Mordragon siedział w domu oczekując na wiadomość albo znak od "bliźniaków H", bo tak zwykł zacząć nazywać burmistrza i jego przyjaciela. Wiadomość otrzymana. Rzeczy spakowane. Żona. Dziecko. Można ruszać w drogę.
Wioska jakby opustoszała po ostatnim incydencie, jednakże dało się odczuć palący wzrok wielu z jej mieszkańców zainteresowanych podróżą. W głębi duszy Berthold liczył na to, że będzie tam praktycznie sam. Szedł spokojnie, powtarzając w myślach:
"Lidia, Lidia, Lidia...", czyli imię jego żony.
Berthold dotarł do pierwszego skrzyżowania na trakcie, rzeczywiście prócz nowych współtowarzyszy, cienia i beczki nie było żadnego z mieszkańców, którzy spełniali by jedynie rolę pożegnawczą. Grupa zebranych ludzi wydawał się bardziej zróżnicowana niż orcze uzębienie.
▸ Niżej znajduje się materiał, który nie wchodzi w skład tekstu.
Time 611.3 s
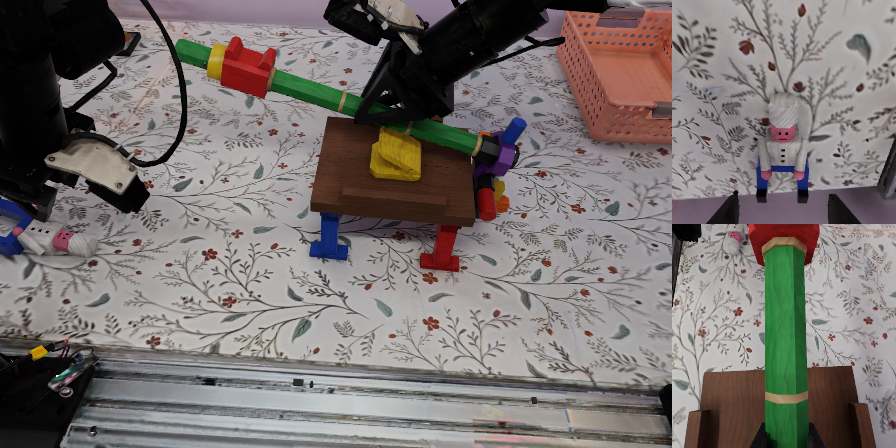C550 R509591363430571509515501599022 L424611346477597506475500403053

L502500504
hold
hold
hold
Od razu dało się dostrzec kto kim jest: stalowy mięśniak rekompensujący brak rozumu, starzec pewnie mądrzący się na każdy temat, albo narzekający, z dwojga złego jeszcze zakapturzona osoba stojąca na uboczu. I ta ostatnia była najbliższa Mordragonowi. Taka osoba napewno nie będzie wchodziła mu w drogę. Na końcu jeden z "bliźniaków H". Czy ten był tym o większej ambicji i priorytetach? Wolał się nie zastanawiać, losy bliźniaków zawszę dziwnie układają się podczas katastrof, a taka podczas tej podróży może nastąpić.
Berthold spojrzał na wszystkich, przyłożył dwa palce do czoła i lekko ruszył ręką na znak przywitania i stanął nieopodal bacznie wszystkich obserwując.
Wyciągnął bukłak z winem i zaczął popijać, dłonie strasznie trzęsące się podnosząc bukłak, uspokajały się z każdym łykiem.